In this vignette, we will explore the OmopSketch functions
designed to provide information about the number of counts of specific
concepts. Specifically, there are two key functions that facilitate
this, summariseConceptCounts()
and
plotConceptCounts()
. The former one creates a summary
statistics results with the number of counts per each concept, and the
latter one creates a histogram plot.
Let’s see an example of the previous functions.

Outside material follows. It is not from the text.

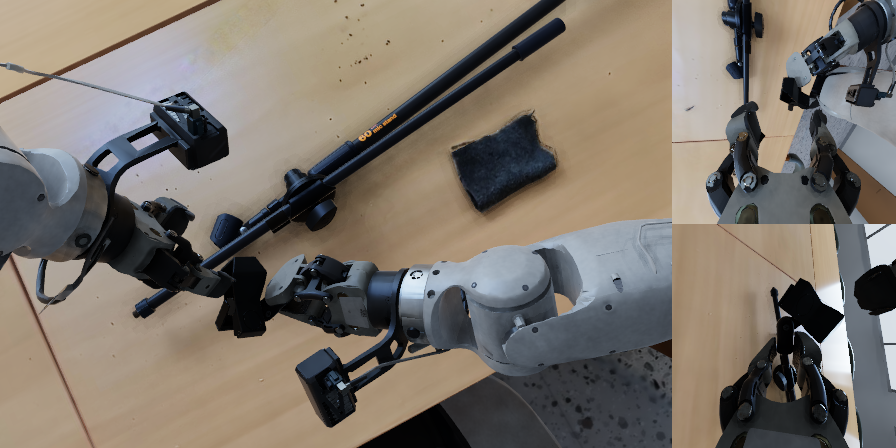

To start with, we will load essential packages and create a mock cdm using Eunomia database.
library(dplyr)
library(CDMConnector)
library(DBI)
library(duckdb)
library(OmopSketch)
library(CodelistGenerator)
# Connect to Eunomia database
con <- DBI::dbConnect(duckdb::duckdb(), CDMConnector::eunomia_dir())
#> Creating CDM database /tmp/RtmpCieuYu/GiBleed_5.3.zip
cdm <- CDMConnector::cdmFromCon(
con = con, cdmSchema = "main", writeSchema = "main"
)
cdm
#>
#> ── # OMOP CDM reference (duckdb) of Synthea synthetic health database ──────────
#> • omop tables: person, observation_period, visit_occurrence, visit_detail,
#> condition_occurrence, drug_exposure, procedure_occurrence, device_exposure,
#> measurement, observation, death, note, note_nlp, specimen, fact_relationship,
#> location, care_site, provider, payer_plan_period, cost, drug_era, dose_era,
#> condition_era, metadata, cdm_source, concept, vocabulary, domain,
#> concept_class, concept_relationship, relationship, concept_synonym,
#> concept_ancestor, source_to_concept_map, drug_strength
#> • cohort tables: -
#> • achilles tables: -
#> • other tables: -
First, let’s generate a list of codes for the concept
dementia
using CodelistGenerator
package.
acetaminophen <- getCandidateCodes(
cdm = cdm,
keywords = "acetaminophen",
domains = "Drug",
includeDescendants = TRUE
) |>
dplyr::pull("concept_id")
#> Limiting to domains of interest
#> Getting concepts to include
#> Adding descendants
#> Search completed. Finishing up.
#> ✔ 7 candidate concepts identified
#>
#> Time taken: 0 minutes and 0 seconds
sinusitis <- getCandidateCodes(
cdm = cdm,
keywords = "sinusitis",
domains = "Condition",
includeDescendants = TRUE
) |>
dplyr::pull("concept_id")
#> Limiting to domains of interest
#> Getting concepts to include
#> Adding descendants
#> Search completed. Finishing up.
#> ✔ 4 candidate concepts identified
#>
#> Time taken: 0 minutes and 0 seconds
Now we want to explore the occurrence of these concepts within the
database. For that, we can use summariseConceptCounts()
from OmopSketch:
summariseConceptCounts(cdm,
conceptId = list("acetaminophen" = acetaminophen,
"sinusitis" = sinusitis)) |>
select(group_level, variable_name, variable_level, estimate_name, estimate_value) |>
glimpse()
#> ℹ Getting concept counts of acetaminophen
#> Getting use of codes ■■■■■■■■■■■■■■■■ 50% | ETA: 2s
#> ℹ Getting concept counts of sinusitis
#> Getting use of codes ■■■■■■■■■■■■■■■■ 50% | ETA: 2sGetting use of codes ■■■■■■■■■■■■■■■■■■■■■■■■■■■■■■■ 100% | ETA: 0s
#> Rows: 24
#> Columns: 5
#> $ group_level <chr> "acetaminophen", "acetaminophen", "acetaminophen", "ace…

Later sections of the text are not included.